En un rincón remoto de la España de los años 1950, se hallaba la pequeña ciudad de Llanura, abrazada por vastos campos de cereal y montañas que susurraban leyendas antiguas al viento. La vida allí era monótona, completamente gobernada por las rígidas normas sociales de la posguerra y la inquebrantable voz de la Iglesia. Sin embargo, todo cambió el día que un extraño llegó a la ciudad, agitando las aguas tranquilas con su inexplicable carisma.
Aquel hombre, de porte elegante y mirada penetrante, se presentó como Alejandro. Nadie sabía de dónde había venido, y aunque su presencia era incómoda, su encanto resultaba casi irresistible. Los rumores empezaron a florecer; algunos decían que era un noble errante, otros sospechaban que venía huyendo de algo oscuro e inexplicable.
Doña Carmen, la matriarca del lugar, fue la primera en sucumbir al hechizo de Alejandro. Invitó al extraño a cenar en su hogar, un gesto que dejó a toda la comunidad asombrada. Durante la velada, Alejandro relató historias de tierras lejanas y aventuras fabulosas. Su voz, grave y segura, envolvía a los oyentes en una atmósfera casi mágica.
—Se nota que no eres un hombre común —dijo Carmela, la hija de Doña Carmen, visiblemente fascinada.
—No soy más que un viajero —respondió Alejandro con un enigmático brillo en los ojos.

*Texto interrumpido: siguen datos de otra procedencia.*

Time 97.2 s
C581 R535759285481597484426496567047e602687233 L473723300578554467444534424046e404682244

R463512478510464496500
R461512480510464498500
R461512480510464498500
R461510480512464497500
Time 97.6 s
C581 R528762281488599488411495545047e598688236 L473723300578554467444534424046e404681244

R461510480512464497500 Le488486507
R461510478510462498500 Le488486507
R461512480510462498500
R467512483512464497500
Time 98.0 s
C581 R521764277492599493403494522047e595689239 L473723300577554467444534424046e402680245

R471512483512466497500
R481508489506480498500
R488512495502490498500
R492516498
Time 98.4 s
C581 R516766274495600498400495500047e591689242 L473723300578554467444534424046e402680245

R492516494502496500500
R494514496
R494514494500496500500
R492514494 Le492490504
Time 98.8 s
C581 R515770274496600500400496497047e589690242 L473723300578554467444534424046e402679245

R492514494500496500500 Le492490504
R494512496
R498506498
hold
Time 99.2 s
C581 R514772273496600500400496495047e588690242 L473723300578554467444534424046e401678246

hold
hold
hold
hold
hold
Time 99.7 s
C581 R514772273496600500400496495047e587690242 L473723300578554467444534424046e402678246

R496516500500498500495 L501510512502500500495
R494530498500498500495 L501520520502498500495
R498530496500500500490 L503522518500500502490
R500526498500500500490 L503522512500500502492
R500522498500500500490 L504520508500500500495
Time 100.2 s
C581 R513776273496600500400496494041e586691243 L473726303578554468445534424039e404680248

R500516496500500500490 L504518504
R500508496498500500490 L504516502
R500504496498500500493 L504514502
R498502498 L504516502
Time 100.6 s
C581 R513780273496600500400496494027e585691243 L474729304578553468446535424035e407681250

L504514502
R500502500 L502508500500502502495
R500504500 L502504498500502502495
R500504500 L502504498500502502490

Los días pasaron y la influencia de Alejandro se extendió como una llamarada. Bajo su influencia, viejas pasiones comenzaron a despertar. Las mujeres se sentían inexplicablemente atraídas y los hombres, aunque recelosos, no podían evitar caer bajo su encantamiento. Sin embargo, con la atracción vino también la tentación, y la ciudad comenzó a ser escenario de encuentros furtivos y decisiones impulsivas.
Una noche, mientras las estrellas iluminaban el firmamento, Carmela se encontró con Alejandro en el antiguo molino, un lugar que solía ser un refugio para amantes secretos. Sus corazones latían al unísono, y aunque sabían que su encuentro desafiaba las normas, el deseo los dominaba.
—Esto no puede ser —susurró Carmela, aunque sus palabras carecían de convicción.
—El destino es un murmullo —respondió Alejandro con voz seductora—. A menudo tranquilo, pero inevitable.
Fue entonces cuando empezaron a ocurrir extraños eventos en la localidad. Una noche, la iglesia fue hallada completamente desordenada, como si una fuerza sobrenatural hubiese pasado por allí. A la mañana siguiente, el río del pueblo apareció teñido de un rojo vibrante, un espectáculo que nadie pudo explicar.
La gente, presa del pánico, comenzó a murmurar que Alejandro traía consigo una oscuridad que amenazaba con destruirlos. Doña Carmen, quien inicialmente había mostrado simpatía por el forastero, se desesperó al vislumbrar el impacto de su llegada. Sin embargo, era demasiado tarde; la tentación ya se había sembrado en el corazón de todos, floreciendo en secretos y conspiraciones.
El clímax de esta extraña secuencia de eventos llegó cuando una carta anónima fue encontrada en la plaza principal, acusando a Alejandro de practicar oscuras artes y manipular a la comunidad. El miedo, convertido ahora en odio, se propagó rápidamente entre los aldeanos.
La noche del 23 de junio, cuando la festividad de San Juan iluminaba el cielo con fuegos artificiales, una multitud se reunió frente a la casa de Alejandro. Con antorchas en mano y voces cargadas de ira, exigieron que abandonara la ciudad. Carmela, desesperada por protegerlo, se interpuso entre su amor y la turba, pero la presión social fue demasiado poderosa.
—Déjalo ir —suplicó al aire, mientras lágrimas rodaban por su rostro—. No ha hecho nada malo.
Finalmente, Alejandro accedió a irse, no sin antes dirigir una última mirada a Carmela y susurrar: "El destino nunca susurra dos veces". Y así, en el manto de la noche, desapareció tan misteriosamente como había llegado, dejando tras de sí una comunidad dividida y un legado de deseos insatisfechos.
A pesar de su ausencia, la sombra de Alejandro permaneció en sus memorias, una advertencia persistente de los peligros de la tentación y del irresistible murmullo del destino.